Sous la direction de GĂ©rard Wormser
La question des critères de jugement fondant l’appréciation des conduites et des situations est devenue absolument centrale dans notre configuration philosophique. C’est pourquoi la pensée de Jean-Paul Sartre connaît aujourd'hui un regain d’actualité. À travers ses réflexions, nous renouons les fils d’une généalogie de la morale et de notre histoire. Qu’il s’agisse d’évaluer les enjeux des situations ou des pratiques, liées tant à la science qu’à l’économie ou au droit, ce que Sartre nommait « situations » est devenu si central qu’on n’imagine plus aujourd’hui qu’il a fallu créer ce concept pour associer les états de la réalité aux intentions de transformation qui sont nôtres.

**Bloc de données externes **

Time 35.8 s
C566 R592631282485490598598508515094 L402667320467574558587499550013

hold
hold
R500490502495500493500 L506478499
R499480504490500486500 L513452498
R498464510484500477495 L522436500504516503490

Les textes que nous publions mettent à jour la complexité des approches d’une pensée de l’histoire en situation, pour laquelle Sartre a inventé le néologisme « s’historialiser ». Il s’agit par ce terme de désigner l’appréhension, orientée par les « possibles » de chacun, des contraintes pesant sur nos actions. Ce sont elles qui rendent compte des erreurs d’appréciation, des déviations que subissent nos intentions à mesure que les moyens disponibles déterminent la révision des significations de nos fins. C’est au point parfois que nous ne nous reconnaissons plus dans nos actes, ou que ceux-ci viennent éclairer nos orientations d’un jour que nous n’avions pas pu ni voulu voir.
La posture singulière de Jean-Paul Sartre consiste donc à ne jamais séparer les prises de position politiques des orientations subjectives à partir desquelles peuvent apparaître des significations historiques.